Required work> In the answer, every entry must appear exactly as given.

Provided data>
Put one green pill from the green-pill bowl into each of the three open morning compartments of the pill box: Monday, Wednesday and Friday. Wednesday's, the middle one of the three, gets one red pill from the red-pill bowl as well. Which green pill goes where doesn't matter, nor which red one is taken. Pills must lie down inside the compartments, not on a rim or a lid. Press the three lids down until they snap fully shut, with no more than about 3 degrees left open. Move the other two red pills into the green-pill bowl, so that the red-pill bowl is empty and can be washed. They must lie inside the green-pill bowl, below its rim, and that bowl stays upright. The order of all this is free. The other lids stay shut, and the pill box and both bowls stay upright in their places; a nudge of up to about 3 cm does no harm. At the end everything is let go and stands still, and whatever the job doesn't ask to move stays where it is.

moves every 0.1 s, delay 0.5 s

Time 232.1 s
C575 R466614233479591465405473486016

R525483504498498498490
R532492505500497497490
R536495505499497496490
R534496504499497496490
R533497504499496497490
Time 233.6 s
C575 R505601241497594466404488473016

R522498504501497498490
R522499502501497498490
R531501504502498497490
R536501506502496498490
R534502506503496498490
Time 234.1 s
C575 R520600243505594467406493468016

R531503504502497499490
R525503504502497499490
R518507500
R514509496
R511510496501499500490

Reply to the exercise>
Put one green pill from the green-pill bowl into each of the three open morning compartments of the pill box: Monday, Wednesday and Friday. Wednesday's, the middle one of the three, gets one red pill from the red-pill bowl as well. Which green pill goes where doesn't matter, nor which red one is taken. Pills must lie down inside the compartments, not on a rim or a lid. Press the three lids down until they snap fully shut, with no more than about 3 degrees left open. Move the other two red pills into the green-pill bowl, so that the red-pill bowl is empty and can be washed. They must lie inside the green-pill bowl, below its rim, and that bowl stays upright. The order of all this is free. The other lids stay shut, and the pill box and both bowls stay upright in their places; a nudge of up to about 3 cm does no harm. At the end everything is let go and stands still, and whatever the job doesn't ask to move stays where it is.

moves every 0.1 s, delay 0.5 s

Time 232.1 s
C575 R466614233479591465405473486016

R525483504498498498490
R532492505500497497490
R536495505499497496490
R534496504499497496490
R533497504499496497490
Time 233.6 s
C575 R505601241497594466404488473016

R522498504501497498490
R522499502501497498490
R531501504502498497490
R536501506502496498490
R534502506503496498490
Time 234.1 s
C575 R520600243505594467406493468016

R531503504502497499490
R525503504502497499490
R518507500
R514509496
R511510496501499500490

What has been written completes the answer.